Reference SDKs expose the global counter via ProviderBase.getVersion() (TypeScript), SlopServer::version() (Rust), Server.Version() (Go), and the version field on Python’s SlopServer. Per-subscription seq is tracked inside the subscription record on each side and MUST NOT be visible to application code.

Response to an invoke.

{
"type": "result",
"id": "inv-1", // Correlation: which invoke this answers
"status": "ok", // "ok", "error", or "accepted"
"data": { // Optional: action-specific return data
"message_id": "sent-123"
}
}

On error:

{
"type": "result",
"id": "inv-1",
"status": "error",
"error": {
"code": "invalid_params",
"message": "body is required for reply action"
}
}

Error codes:

CodeMeaning
not_foundTarget node or action doesn’t exist
invalid_paramsParameters failed validation
unauthorizedConsumer/session lacks permission, or policy forbids this action
conflictAction can’t be performed in the current live state, even if it appeared valid in an earlier snapshot
internalProvider-side error

Extensions may define additional status values.
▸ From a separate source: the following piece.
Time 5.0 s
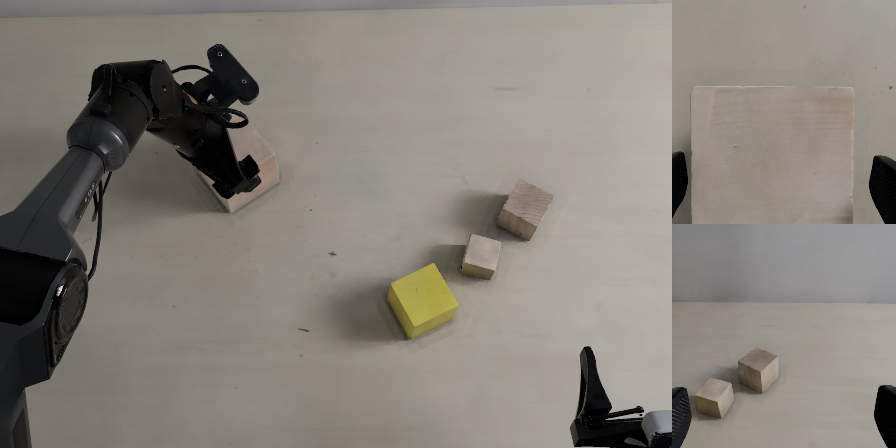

The accepted status (defined in Async Actions) indicates the action has started asynchronously — analogous to HTTP 202. The data field will contain a taskId referencing a progress node in the state tree.

Consumers that do not support async actions should treat accepted as ok.

An out-of-band event that doesn’t map to a state change. Used for transient signals.

{
"type": "event",
"name": "user-navigation",
"data": {
"from": "/settings",
"to": "/inbox"
}
}

Events are informational. The consumer should not rely on events for state — state changes come through patches.

Sent when the provider cannot process a consumer message (other than invoke, which uses result).

{
"type": "error",
"id": "sub-1", // Correlation: which message caused the error (if known)
"error": {
"code": "not_found",
"message": "Path /nonexistent does not exist in the state tree"
}
}

Error codes are the same as for result errors, plus:

CodeMeaning
bad_requestMessage is malformed or has an unknown type
not_supportedRequested capability is not supported by this provider

If the error is not associated with a specific consumer message (e.g., internal provider failure), id may be omitted.

  • Messages within a subscription are strictly ordered: snapshot before any patch, patches in version order.
  • Messages across subscriptions have no ordering guarantee.
  • result messages for invoke may arrive interleaved with patches. The id field correlates responses.

For efficiency, a provider may batch multiple patches into one message:

{
"type": "batch",
"messages": [
{ "type": "patch", "subscription": "sub-1", "version": 3, "seq": 2, "ops": [ ... ] },
{ "type": "patch", "subscription": "sub-2", "version": 7, "seq": 5, "ops": [ ... ] }
]
}

Consumers must support batch messages by unwrapping and processing each inner message in order.

  • Providers should coalesce rapid state changes into fewer patches (e.g., debounce at 50–100ms).
  • If a consumer is slow to read, the provider may skip intermediate versions and send a fresh snapshot (stamped with the current provider version) instead of accumulated patches. The snapshot replaces any buffered state for that subscription; consumers MUST discard patches for that subscription whose version is ≤ the snapshot’s version.
  • Consumers can signal backpressure by sending a pause / resume for a subscription (optional capability, not required in v0.1).